試しにAlibaba Cloud のVPC のroute table に192.168.0.0/24 (オンプレミス側の物理PCの実IPのサブネット)のルートを追加します。 これでVPC の vRouter は192.168.0.0/24 宛てのパケットをVPN Gateway に転送します。

Alibaba Cloud ECS からVPNクライアントの実IP(192.168.0.49)へPing を実行します。 結果、通信は行えませんでした。

パケットキャプチャでもパケットも届いていないのでおそらくVPN Gateway のところで192.168.0.0/24 宛てのパケットのルートを判断できず、VPC のvRouter に戻し、その繰り返しで “Time to live exceeded” になっています。

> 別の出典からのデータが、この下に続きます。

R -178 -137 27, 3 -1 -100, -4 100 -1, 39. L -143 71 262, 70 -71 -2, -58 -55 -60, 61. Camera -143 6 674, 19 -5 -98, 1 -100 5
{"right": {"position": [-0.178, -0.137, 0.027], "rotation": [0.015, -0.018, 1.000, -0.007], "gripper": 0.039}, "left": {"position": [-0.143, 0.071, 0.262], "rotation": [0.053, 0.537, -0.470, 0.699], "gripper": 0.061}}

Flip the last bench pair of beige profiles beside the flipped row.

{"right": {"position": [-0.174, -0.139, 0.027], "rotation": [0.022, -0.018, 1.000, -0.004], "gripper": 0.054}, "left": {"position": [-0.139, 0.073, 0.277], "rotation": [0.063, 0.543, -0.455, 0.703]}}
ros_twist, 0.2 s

(以下のスクリーンショットのNo.1-6のICMPはVPNで割り当てた 192.168.1.10宛てのものでこちらは応答があるのが正しい動き)

1.2. VPN クライアントでのパケットの見え方

VPN クライアント側でパケットキャプチャを行い、IPアドレスのSource がどのIPアドレスとなっているのか確認します。 VPN GatewayでSource NATがかかるとVPN Gateway がもつIPアドレスになりますし、NATされなければECS のもつプライベートIPアドレスになるはずです。

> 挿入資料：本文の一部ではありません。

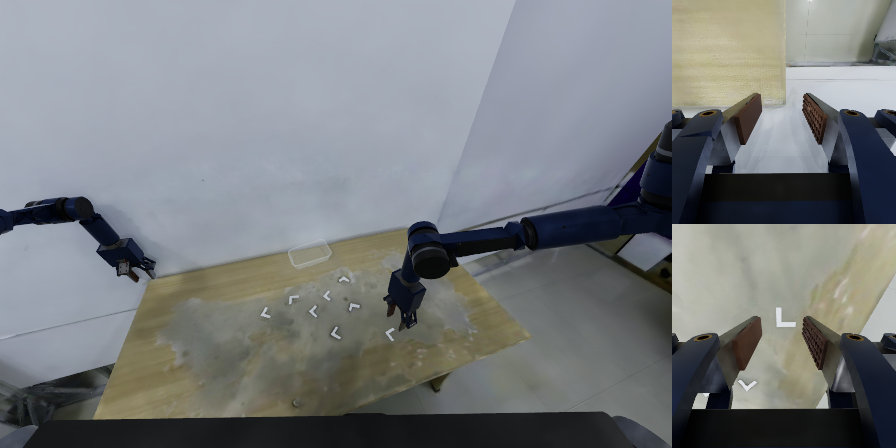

VPN クライアント側から見える送信元IPアドレスは 172.24.203.118 です。 これは Alibaba Cloud のVPC 上のECS のプライベートIPアドレスです。 つまり、途中でNATなどで変換されることなくVPN クライアントとECSは通信を行うことが確認できました。

2. VPN 接続中のスプリット

SSL-VPN でトンネルを確立後、Alibaba Cloud 宛ての通信は、トンネル側にルーティングされることはわかっています。 それ以外の通信はどうなるのか確認します。

2.1. ルートテーブルの確認

まずは”route print” コマンドでVPNクライアント側のルートテーブルを確認します。

上記から

  • Alibaba Cloud 宛て(172.24.0.0/16)は 192.168.1.9 (VPN Gateway のもつIPでしょう)へルーティング
  • VPN Gateway から割り当てられるクライアント用のサブネット(192.168.1.0/24)宛ての通信も 192.168.1.9 (VPN Gateway のもつIPでしょう)へルーティング
  • それ以外はもともとのReal IP のDefault の192.168.0.1 へルーティング

となることがわかります。

従って、VPN トンネルを確立した状態でもスプリットしてインターネットにアクセスすることが出来るということです。

2.2. 通信テスト

インターネット宛ての通信はVPN トンネルを通らずにスプリットして直接アクセスすることになるのか確認します。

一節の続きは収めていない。